3  -  Signes cliniques

3 . 1  -  Présentation clinique initiale habituelle

Les signes cliniques initiaux habituellement rencontrés sont les suivants :

  • début rapide ou explosif (quelques semaines), « le coup de tonnerre dans un ciel calme » ;
  • syndrome cardinal (polyuro-polydypsie, amaigrissement, polyphagie) ;
  • troubles visuels transitoires (anomalies de la réfraction, constatées surtout dans les jours qui suivent la normalisation glycémique après introduction de l’insuline) ;
  • examen pauvre : fonte musculaire (quadriceps), exceptionnelle hépatomégalie, recherche de signes d’acidose (dyspnée de Kusmall) ;
  • diagnostic par mesure de la glycémie veineuse (souvent franchement élevée) ;
  • autres éléments, tels que la glycosurie massive et surtout la cétonurie (+++) ;
  • révélation possible par une acidocétose inaugurale.


Il faut noter que cette forme de début très classique ne résume pas les modes d’entrée dans la maladie, tels que l’hyperglycémie de découverte fortuite, le diabète gestationnel ou le bilan familial, par exemple. En outre, l’augmentation de l’obésité dans les sociétés industrialisées fait que la maigreur peut être absente.

3 . 2  -  Formes du diabète de type 1

1. Formes particulières

Toutes ces autres formes du diabète de type 1 sont résumées dans le tableau 13.III.

a. Diabète de type 1 lent ou LADA

Le début est tardif et progressif, voisin de celui du type 2, mais les anticorps sont positifs (anti-GAD surtout) et le recours à l’insulinothérapie va s’avérer nécessaire en 2 à 10 ans. Le LADA représenterait jusqu’à 10 % des diabètes apparemment de type 2 (données de l’étude United Kingdom prospective diabetes study [UKPDS]) (++).
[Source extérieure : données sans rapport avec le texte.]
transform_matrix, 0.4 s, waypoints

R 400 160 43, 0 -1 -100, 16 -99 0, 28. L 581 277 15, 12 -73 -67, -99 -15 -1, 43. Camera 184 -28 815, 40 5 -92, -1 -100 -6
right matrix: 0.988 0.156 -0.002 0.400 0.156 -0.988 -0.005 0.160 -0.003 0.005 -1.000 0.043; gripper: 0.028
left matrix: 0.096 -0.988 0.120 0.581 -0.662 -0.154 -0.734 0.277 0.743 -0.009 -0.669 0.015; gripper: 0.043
b. Diabète cétosique de l’Africain

Il s’agit du diabète cétosique du sujet noir d’origine africaine subsaharienne (antillais, africain, noir américain). Le début se caractérise par une décompensation cétosique, suivie, après normalisation de la glycémie, d’une possibilité d’arrêt de l’insuline dans 50 % des cas. Les épisodes de cétose peuvent se répéter, entrecoupés de phases de rémission. L’obésité est inconstante. Les anticorps spécifiques du diabète de type 1 sont négatifs. Le mécanisme de ce diabète demeure méconnu. Une origine virale a été avancée.

2. Autres cas

Il existe le cas du diagnostic tardif au stade de coma acidocétosique, que l’on devrait ne plus voir.
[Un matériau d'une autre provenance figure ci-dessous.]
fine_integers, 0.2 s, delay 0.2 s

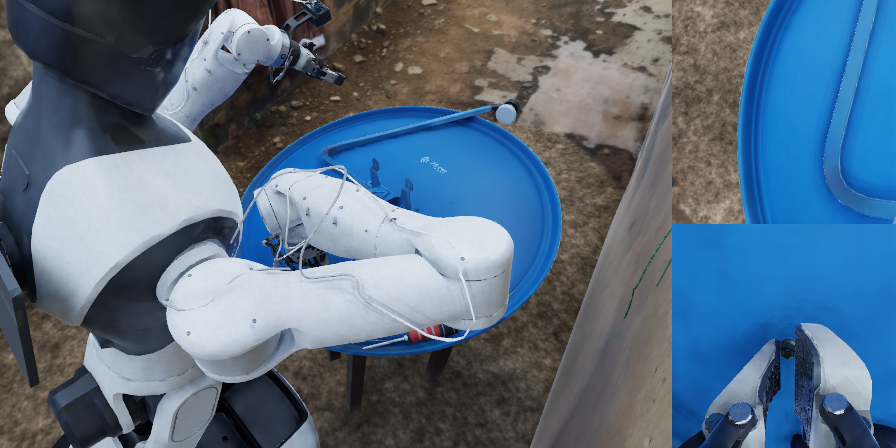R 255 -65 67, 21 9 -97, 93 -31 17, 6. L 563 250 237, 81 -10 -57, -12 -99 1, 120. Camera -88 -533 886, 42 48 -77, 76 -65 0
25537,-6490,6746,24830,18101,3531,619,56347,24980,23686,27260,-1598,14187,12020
Il peut s’agir également d’un diagnostic préclinique à l’occasion d’une évaluation du risque au sein des fratries. Le dosage additionnel des anticorps anti-ICA, anti-GAD, anti-IA2 et anti-insuline permet de quantifier le risque présenté par ces populations encore indemnes. Par exemple, la présence de 3 auto-anticorps positifs confère un risque proche de 100 % de développer un diabète dans les 5 ans (++). L’analyse des groupes HLA est d’un moindre intérêt du fait de la fréquence des antigènes de susceptibilité dans la population générale (en revanche, l’identification de gènes protecteurs aurait plus d’intérêt pour le calcul du risque). Cette démarche de dépistage est réservée à des centres de recherche car actuellement aucune immunomodulation préventive ne s’est avérée efficace pour empêcher l’apparition du diabète (immunosuppresseurs, insulinothérapie sous-cutanée ou orale, nicotinamide, vaccination BCG, etc.). Une intervention préventive ne peut donc se concevoir que dans le cadre d’un protocole expérimental.

La « rémission » ou la « lune de miel » du diabète de type 1 est une période qui peut survenir à la suite du diagnostic d’un diabète de type 1 typique. Il est dans ce cas possible d’équilibrer les glycémies avec de très faibles doses d’insuline, voire d’arrêter transitoirement ce traitement. Cette période, qui peut durer quelques mois, traduit la persistance d’une sécrétion insulinique et donc l’existence de cellules bêta fonctionnelles.

3 . 3  -  Affirmer le type 1 (+++)

Le diagnostic peut être clinique si l’hyperglycémie est associée à la triade classique « maigreur/cétose/âge < 35 ans ».

Si un des critères manque, il est préférable de s’aider de paramètres immunogénétiques : auto-anticorps surtout (+++) et, plus accessoirement, le typage HLA. La mesure du peptide C basal ou après stimulation (glucagon ou repas test) est rarement nécessaire, hors protocole de recherche, où la sécrétion endogène résiduelle doit être mesurée.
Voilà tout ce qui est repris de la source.